Thank you both very much for  your comments; that solves it.  I am not  
a trained database designer, but I have resources on normalization; I  
simply neglected to consult them, thinking that this was a SELECT  
problem, not a design problem.  Your input was just what I was hoping  
for.

> The concept of core and other keywords is a bit arbitrary.
> What is important (i.e. core) today might not be so tomorrow.
>
> Parsing comma separated lists in a single attribute is
> likely to be a bother.

>  Generally, I would call this a bad idea.  By most people's
>  thinking it also breaks First Normal Form.
>
>  Besides, you can't do database operations on comma separated lists.
>  If you need a one-to-many (one pic to many keywords) then do it right
>  and build an actual one-to-many relationship between two tables.

Craig Smith
cr...@macscripter.net



___
sqlite-users mailing list
sqlite-users@sqlite.org
http://sqlite.org:8080/cgi-bin/mailman/listinfo/sqlite-users


Re: [sqlite] Schema design and/or SELECT construction

2009-06-03 Thread Jay A. Kreibich
On Mon, Jun 01, 2009 at 09:21:40PM -0700, Craig Smith scratched on the wall:
> Hello:
> 
> I have about 3000 electronic images that I am preparing to distribute  
> to my family members.  They use a variety of operating systems, so I  
> am providing the images on remote hard drives, with the images divided  
> into folders based on years the images were created.  All images were  
> obtained via scanning of negatives and slides, and each image has been  
> keyworded in EXIF format.
> 
> What I want is to create a master SQLite database catalog of all the  
> images, and I have come up with a proposed schema:
> 
> TABLE main (all pertinent image data such as date, location in folder,  
> etc.)
> TABLE core_keywords (id, name) --This table would only hold the names  
> of my immediate family members, each with a corresponding id
> TABLE other_keyword (id,name) -- all other keywords

> I have thought to create two keyword fields in the main table, one to  
> hold the ids of the core_keywords (comma separated) and one to hold  
> the ids of the other_keywords, also comma separated.

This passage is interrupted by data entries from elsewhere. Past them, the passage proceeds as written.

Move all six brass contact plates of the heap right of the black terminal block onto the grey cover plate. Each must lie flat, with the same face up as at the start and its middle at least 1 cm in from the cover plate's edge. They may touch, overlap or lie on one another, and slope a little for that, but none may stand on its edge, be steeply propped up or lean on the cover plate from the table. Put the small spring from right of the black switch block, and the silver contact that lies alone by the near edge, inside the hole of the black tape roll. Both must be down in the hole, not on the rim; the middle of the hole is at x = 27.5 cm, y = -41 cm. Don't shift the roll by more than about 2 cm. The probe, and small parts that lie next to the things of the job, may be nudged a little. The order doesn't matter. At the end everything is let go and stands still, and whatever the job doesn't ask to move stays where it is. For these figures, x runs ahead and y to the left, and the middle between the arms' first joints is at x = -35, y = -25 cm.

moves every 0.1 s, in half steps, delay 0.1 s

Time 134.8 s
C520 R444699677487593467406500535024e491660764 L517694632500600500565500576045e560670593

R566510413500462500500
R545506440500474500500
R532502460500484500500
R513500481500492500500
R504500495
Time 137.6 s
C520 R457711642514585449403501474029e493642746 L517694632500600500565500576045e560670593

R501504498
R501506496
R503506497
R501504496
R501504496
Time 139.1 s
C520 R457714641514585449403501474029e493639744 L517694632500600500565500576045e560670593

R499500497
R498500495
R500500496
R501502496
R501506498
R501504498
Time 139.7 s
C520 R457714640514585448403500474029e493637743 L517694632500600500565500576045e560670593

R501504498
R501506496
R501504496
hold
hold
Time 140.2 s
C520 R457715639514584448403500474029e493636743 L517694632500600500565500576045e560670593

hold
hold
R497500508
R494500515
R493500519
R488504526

  Generally, I would call this a bad idea.  By most people's
  thinking it also breaks First Normal Form.
  
  Besides, you can't do database operations on comma separated lists.
  If you need a one-to-many (one pic to many keywords) then do it right
  and build an actual one-to-many relationship between two tables.

  Although, in this case, I'd say it is actually many-to-many.

  Might I suggest:

TABLE pictures (pic_id INTEGER PRIMARY KEY, filename NOT NULL UNIQUE, . );
TABLE keywords (key_id INTEGER PRIMARY KEY, is_core bool, word NOT NULL UNIQUE);
TABLE pic_to_key (pic_id, key_id, PRIMARY KEY (pic_id, key_id));
INDEX pic_to_key (key_id, pick_id);  -- just because

  Define your pictures.
  Define your keywords.  You can flag specific keywords as "core."
  Define which pics have which keywords.

  You can then use a keyword to find pictures, or use pictures to find
  keywords.

> What I cannot  
> devise is an elegant method to SELECT based on the core_keywords to  
> achieve the following sorts:
> 
> 1- Find images with a single core_keyword id, that is, only images of  
> a single person, no other core persons in the image

  Lookup the key_id.  Find all the pics with that key idea.  Find all
  the key ids for those pictures.  Count them, select the pics with 1.

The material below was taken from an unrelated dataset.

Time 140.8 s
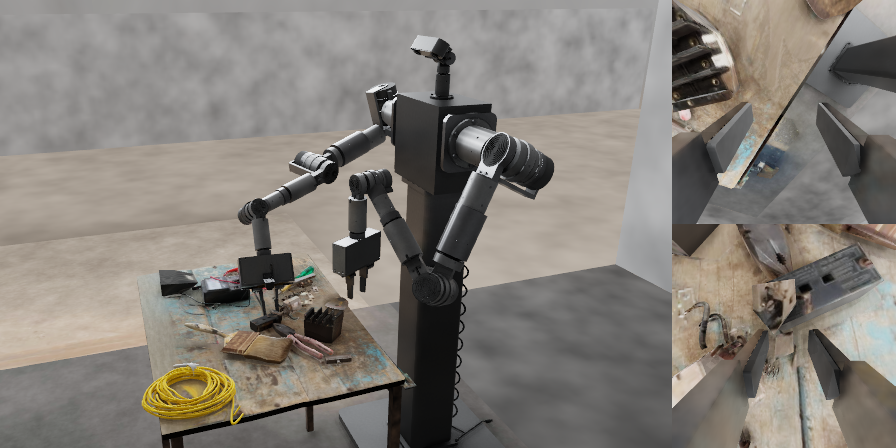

> 2- Find images with a specific set of core_keyword ids, such as 1 and  
> 6 or 2 and 5 and 7, etc., with no other core persons in the image

  Same basic idea, left as an exercise to the reader.

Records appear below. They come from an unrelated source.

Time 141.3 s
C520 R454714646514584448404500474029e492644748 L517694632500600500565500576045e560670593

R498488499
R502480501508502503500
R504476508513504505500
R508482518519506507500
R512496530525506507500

  I'll offer this hint, however:

  This is a situation that will sometimes lead to the need to do
  Relational Divison, something that isn't directly supported by SQL.
  Have a look at Celko's article on it:
  http://www.dbazine.com/ofinterest/oi-articles/celko1

  You'll often end up with a "vertical" list of key_ids (a picture
  joined against pic_to_key to get a list of keys) and what you need is
  a "horizontal" list to run through your logic statements.  That all
  points to Relational Division.

  Or you can just move the selection logic to your applicaiton.


   -j

-- 
Jay A. Kreibich < J A Y  @  K R E I B I.C H >

"Our opponent is an alien starship packed with atomic bombs.  We have
 a protractor."   "I'll go home and see if I can scrounge up a ruler
 and a piece of string."  --from Anathem by Neal Stephenson
___
sqlite-users mailing list
sqlite-users@sqlite.org
http://sqlite.org:8080/cgi-bin/mailman/listinfo/sqlite-users


Re: [sqlite] Schema design and/or SELECT construction

2009-06-03 Thread Chris Peachment
What's wrong with a properly normalised schema like this:

create table main (id, name,...);

create table keyword (id, label);

create table crossref (id_main, id_keyword);

The concept of core and other keywords is a bit arbitrary.
What is important (i.e. core) today might not be so tomorrow.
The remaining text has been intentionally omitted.